Wednesday, October 20, 2010

Scratchy old music

There's been some great reading pop up recently on the issue of music archives, and saving our musical history from disappearing. Andrew Dubber has a site called Deleting Music, which is a sober reality check. One of my favourite posts there is about Uchenna Ikonne...

"Nigerian news outlet 234Next has a great article about Uchenna Ikonne, a man who is preserving and archiving the history of Nigerian popular music of the past 50 years – and reissuing it on his label, Comb & Razor Sound. Some really great and noteworthy things about US-based Uchena Ikonne...

1) He’s a real digger
I remember when I first started telling people in Nigeria that I am looking for old records and stuff like that.
They told me, “You can’t find that kind of thing in Nigeria today.” My reply was “No, you mean YOU can’t find it… I can!” And they would say “Ha! You won’t see that sort of thing in the market o!” The market? Are you kidding? Who is looking at the market? To find this stuff, you need to go ‘under’ the market! For months on end I would be rummaging through dark and filthy storage spaces, day in and day out. Getting sinus infections from the dust and mould… digging through urine-soaked garbage and getting bitten by rats. And in the end, when I show all the material I’ve gathered, people always ask “How did you find this stuff?” as if I’m a magician. But really, it’s all right here under our noses!
Go read the rest of Dubber's piece here. It's fantastic.

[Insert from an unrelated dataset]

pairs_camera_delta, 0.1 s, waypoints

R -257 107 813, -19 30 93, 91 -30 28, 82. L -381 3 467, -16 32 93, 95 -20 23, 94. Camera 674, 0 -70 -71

 Simon Grigg writes on "the quickly evaporating New Zealand musical past." He talks about setting up a Music Archive. We already have the National Library collecting NZ recordings, but this is more about preserving not only recordings but master tapes and associated material and making recordings available to the public.

Simon has a shockingly big list of local releases post-1974 that are out of circulation or in very poor quality CD reissues  - things like  Miltown Stowaways and the Unsung Records catalogue, and there's at least 8 albums from the Deep Grooves label on there too, which, if people could gte to discover them would prove that Auckland did the funky-regggae-dance-thang over a decade before the Welly reggae sound leapt onto the scene.

Russell Brown added to the topic, pointing out there's  a discussion document currently doing the rounds amongst stakeholders, including Rianz, on this very issue.

Andrew Schmidt at Mysterex has a piece on saving our musical history, worth a read.

"Slice of Heaven, the new Te Papa permanent installation, is a frustrating space for a historian concerned with twentieth century New Zealand heritage and identity and music's role in it....  Our music history is there but it begins (and ends) with 1950s rock n roll. They clearly didn't speak to Chris Bourke. Blam Blam Blam’s No Depression in New Zealand can be heard behind one early 1980s film segment (but not the Springbok Tour one)..."

A lot of the discussions around this area remind me of what I love about Wax Poetics magazine - they dedicate their mag to uncovering recordings and delving deep into the story behind them - who recorded them, who played what...  A lot of that is solving mysteries around records while the folk involved are still living.